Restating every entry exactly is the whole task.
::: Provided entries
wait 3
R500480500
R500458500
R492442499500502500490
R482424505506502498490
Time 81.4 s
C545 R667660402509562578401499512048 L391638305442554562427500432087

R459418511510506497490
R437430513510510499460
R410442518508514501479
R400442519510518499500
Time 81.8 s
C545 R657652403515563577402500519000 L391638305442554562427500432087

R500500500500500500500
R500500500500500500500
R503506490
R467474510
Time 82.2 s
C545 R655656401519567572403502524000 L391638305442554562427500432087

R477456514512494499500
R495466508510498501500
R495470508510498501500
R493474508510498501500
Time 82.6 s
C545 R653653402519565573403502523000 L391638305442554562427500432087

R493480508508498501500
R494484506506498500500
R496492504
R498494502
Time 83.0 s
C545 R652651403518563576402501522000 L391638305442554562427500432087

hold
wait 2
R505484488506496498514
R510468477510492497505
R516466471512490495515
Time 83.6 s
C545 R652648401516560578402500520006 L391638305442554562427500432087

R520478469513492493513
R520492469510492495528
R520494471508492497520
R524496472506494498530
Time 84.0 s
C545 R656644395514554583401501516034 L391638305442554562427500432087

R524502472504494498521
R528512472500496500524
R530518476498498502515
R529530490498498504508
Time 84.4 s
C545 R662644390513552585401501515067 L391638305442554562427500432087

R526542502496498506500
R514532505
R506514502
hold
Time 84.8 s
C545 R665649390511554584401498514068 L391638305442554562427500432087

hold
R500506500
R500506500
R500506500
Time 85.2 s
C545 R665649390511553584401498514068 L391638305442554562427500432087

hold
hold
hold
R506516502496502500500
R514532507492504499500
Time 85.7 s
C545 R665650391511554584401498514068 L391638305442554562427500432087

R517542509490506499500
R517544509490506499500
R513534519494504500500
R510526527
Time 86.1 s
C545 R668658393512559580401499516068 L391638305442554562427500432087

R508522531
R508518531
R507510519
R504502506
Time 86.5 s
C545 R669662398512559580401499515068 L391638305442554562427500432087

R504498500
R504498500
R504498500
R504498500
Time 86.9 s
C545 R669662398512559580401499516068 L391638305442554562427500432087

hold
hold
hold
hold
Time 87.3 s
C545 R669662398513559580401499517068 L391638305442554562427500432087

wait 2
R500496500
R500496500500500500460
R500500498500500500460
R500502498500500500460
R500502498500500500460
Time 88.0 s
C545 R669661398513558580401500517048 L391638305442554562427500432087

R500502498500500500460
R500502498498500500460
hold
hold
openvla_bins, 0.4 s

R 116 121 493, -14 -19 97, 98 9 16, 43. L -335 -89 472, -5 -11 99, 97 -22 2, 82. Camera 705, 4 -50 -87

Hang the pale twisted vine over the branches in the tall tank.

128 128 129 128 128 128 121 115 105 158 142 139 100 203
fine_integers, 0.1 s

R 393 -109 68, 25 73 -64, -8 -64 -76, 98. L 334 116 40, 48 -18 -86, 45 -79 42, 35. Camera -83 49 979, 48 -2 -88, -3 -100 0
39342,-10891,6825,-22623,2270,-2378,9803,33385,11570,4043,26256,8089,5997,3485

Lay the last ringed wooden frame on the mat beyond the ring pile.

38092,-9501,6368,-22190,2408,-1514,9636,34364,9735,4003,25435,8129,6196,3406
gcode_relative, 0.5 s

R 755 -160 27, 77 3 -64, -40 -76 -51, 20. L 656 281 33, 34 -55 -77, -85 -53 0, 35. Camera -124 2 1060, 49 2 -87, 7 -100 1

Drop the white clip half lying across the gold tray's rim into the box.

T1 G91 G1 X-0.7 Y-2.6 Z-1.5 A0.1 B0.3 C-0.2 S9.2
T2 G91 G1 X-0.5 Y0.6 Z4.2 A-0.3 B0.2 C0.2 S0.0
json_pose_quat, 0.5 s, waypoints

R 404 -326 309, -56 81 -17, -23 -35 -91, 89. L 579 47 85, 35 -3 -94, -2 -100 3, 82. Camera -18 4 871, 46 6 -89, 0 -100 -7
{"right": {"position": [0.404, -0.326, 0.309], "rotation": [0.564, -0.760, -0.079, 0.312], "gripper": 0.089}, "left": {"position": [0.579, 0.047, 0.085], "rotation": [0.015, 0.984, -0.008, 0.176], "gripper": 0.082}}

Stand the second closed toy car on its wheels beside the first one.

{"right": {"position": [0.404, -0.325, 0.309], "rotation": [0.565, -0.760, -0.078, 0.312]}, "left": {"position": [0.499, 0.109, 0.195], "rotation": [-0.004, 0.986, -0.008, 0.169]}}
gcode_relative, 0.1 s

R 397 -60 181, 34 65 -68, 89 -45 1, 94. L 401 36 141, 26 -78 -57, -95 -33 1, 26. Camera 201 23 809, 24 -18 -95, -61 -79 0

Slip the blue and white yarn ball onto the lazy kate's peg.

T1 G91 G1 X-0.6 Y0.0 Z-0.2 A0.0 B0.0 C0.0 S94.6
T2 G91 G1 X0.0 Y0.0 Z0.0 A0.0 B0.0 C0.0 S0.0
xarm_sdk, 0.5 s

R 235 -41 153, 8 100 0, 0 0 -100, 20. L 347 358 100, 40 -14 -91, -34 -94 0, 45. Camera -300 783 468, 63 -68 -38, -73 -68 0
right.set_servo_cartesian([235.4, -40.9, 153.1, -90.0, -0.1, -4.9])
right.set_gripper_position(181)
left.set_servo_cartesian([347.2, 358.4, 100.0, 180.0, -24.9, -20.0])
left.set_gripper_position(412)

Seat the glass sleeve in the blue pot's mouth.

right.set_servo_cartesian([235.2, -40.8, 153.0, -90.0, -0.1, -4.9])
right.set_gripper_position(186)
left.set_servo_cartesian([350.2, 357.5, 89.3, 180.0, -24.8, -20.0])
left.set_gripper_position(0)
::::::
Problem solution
wait 3
R500480500
R500458500
R492442499500502500490
R482424505506502498490
Time 81.4 s
C545 R667660402509562578401499512048 L391638305442554562427500432087

R459418511510506497490
R437430513510510499460
R410442518508514501479
R400442519510518499500
Time 81.8 s
C545 R657652403515563577402500519000 L391638305442554562427500432087

R500500500500500500500
R500500500500500500500
R503506490
R467474510
Time 82.2 s
C545 R655656401519567572403502524000 L391638305442554562427500432087

R477456514512494499500
R495466508510498501500
R495470508510498501500
R493474508510498501500
Time 82.6 s
C545 R653653402519565573403502523000 L391638305442554562427500432087

R493480508508498501500
R494484506506498500500
R496492504
R498494502
Time 83.0 s
C545 R652651403518563576402501522000 L391638305442554562427500432087

hold
wait 2
R505484488506496498514
R510468477510492497505
R516466471512490495515
Time 83.6 s
C545 R652648401516560578402500520006 L391638305442554562427500432087

R520478469513492493513
R520492469510492495528
R520494471508492497520
R524496472506494498530
Time 84.0 s
C545 R656644395514554583401501516034 L391638305442554562427500432087

R524502472504494498521
R528512472500496500524
R530518476498498502515
R529530490498498504508
Time 84.4 s
C545 R662644390513552585401501515067 L391638305442554562427500432087

R526542502496498506500
R514532505
R506514502
hold
Time 84.8 s
C545 R665649390511554584401498514068 L391638305442554562427500432087

hold
R500506500
R500506500
R500506500
Time 85.2 s
C545 R665649390511553584401498514068 L391638305442554562427500432087

hold
hold
hold
R506516502496502500500
R514532507492504499500
Time 85.7 s
C545 R665650391511554584401498514068 L391638305442554562427500432087

R517542509490506499500
R517544509490506499500
R513534519494504500500
R510526527
Time 86.1 s
C545 R668658393512559580401499516068 L391638305442554562427500432087

R508522531
R508518531
R507510519
R504502506
Time 86.5 s
C545 R669662398512559580401499515068 L391638305442554562427500432087

R504498500
R504498500
R504498500
R504498500
Time 86.9 s
C545 R669662398512559580401499516068 L391638305442554562427500432087

hold
hold
hold
hold
Time 87.3 s
C545 R669662398513559580401499517068 L391638305442554562427500432087

wait 2
R500496500
R500496500500500500460
R500500498500500500460
R500502498500500500460
R500502498500500500460
Time 88.0 s
C545 R669661398513558580401500517048 L391638305442554562427500432087

R500502498500500500460
R500502498498500500460
hold
hold
openvla_bins, 0.4 s

R 116 121 493, -14 -19 97, 98 9 16, 43. L -335 -89 472, -5 -11 99, 97 -22 2, 82. Camera 705, 4 -50 -87

Hang the pale twisted vine over the branches in the tall tank.

128 128 129 128 128 128 121 115 105 158 142 139 100 203
fine_integers, 0.1 s

R 393 -109 68, 25 73 -64, -8 -64 -76, 98. L 334 116 40, 48 -18 -86, 45 -79 42, 35. Camera -83 49 979, 48 -2 -88, -3 -100 0
39342,-10891,6825,-22623,2270,-2378,9803,33385,11570,4043,26256,8089,5997,3485

Lay the last ringed wooden frame on the mat beyond the ring pile.

38092,-9501,6368,-22190,2408,-1514,9636,34364,9735,4003,25435,8129,6196,3406
gcode_relative, 0.5 s

R 755 -160 27, 77 3 -64, -40 -76 -51, 20. L 656 281 33, 34 -55 -77, -85 -53 0, 35. Camera -124 2 1060, 49 2 -87, 7 -100 1

Drop the white clip half lying across the gold tray's rim into the box.

T1 G91 G1 X-0.7 Y-2.6 Z-1.5 A0.1 B0.3 C-0.2 S9.2
T2 G91 G1 X-0.5 Y0.6 Z4.2 A-0.3 B0.2 C0.2 S0.0
json_pose_quat, 0.5 s, waypoints

R 404 -326 309, -56 81 -17, -23 -35 -91, 89. L 579 47 85, 35 -3 -94, -2 -100 3, 82. Camera -18 4 871, 46 6 -89, 0 -100 -7
{"right": {"position": [0.404, -0.326, 0.309], "rotation": [0.564, -0.760, -0.079, 0.312], "gripper": 0.089}, "left": {"position": [0.579, 0.047, 0.085], "rotation": [0.015, 0.984, -0.008, 0.176], "gripper": 0.082}}

Stand the second closed toy car on its wheels beside the first one.

{"right": {"position": [0.404, -0.325, 0.309], "rotation": [0.565, -0.760, -0.078, 0.312]}, "left": {"position": [0.499, 0.109, 0.195], "rotation": [-0.004, 0.986, -0.008, 0.169]}}
gcode_relative, 0.1 s

R 397 -60 181, 34 65 -68, 89 -45 1, 94. L 401 36 141, 26 -78 -57, -95 -33 1, 26. Camera 201 23 809, 24 -18 -95, -61 -79 0

Slip the blue and white yarn ball onto the lazy kate's peg.

T1 G91 G1 X-0.6 Y0.0 Z-0.2 A0.0 B0.0 C0.0 S94.6
T2 G91 G1 X0.0 Y0.0 Z0.0 A0.0 B0.0 C0.0 S0.0
xarm_sdk, 0.5 s

R 235 -41 153, 8 100 0, 0 0 -100, 20. L 347 358 100, 40 -14 -91, -34 -94 0, 45. Camera -300 783 468, 63 -68 -38, -73 -68 0
right.set_servo_cartesian([235.4, -40.9, 153.1, -90.0, -0.1, -4.9])
right.set_gripper_position(181)
left.set_servo_cartesian([347.2, 358.4, 100.0, 180.0, -24.9, -20.0])
left.set_gripper_position(412)

Seat the glass sleeve in the blue pot's mouth.

right.set_servo_cartesian([235.2, -40.8, 153.0, -90.0, -0.1, -4.9])
right.set_gripper_position(186)
left.set_servo_cartesian([350.2, 357.5, 89.3, 180.0, -24.8, -20.0])
left.set_gripper_position(0)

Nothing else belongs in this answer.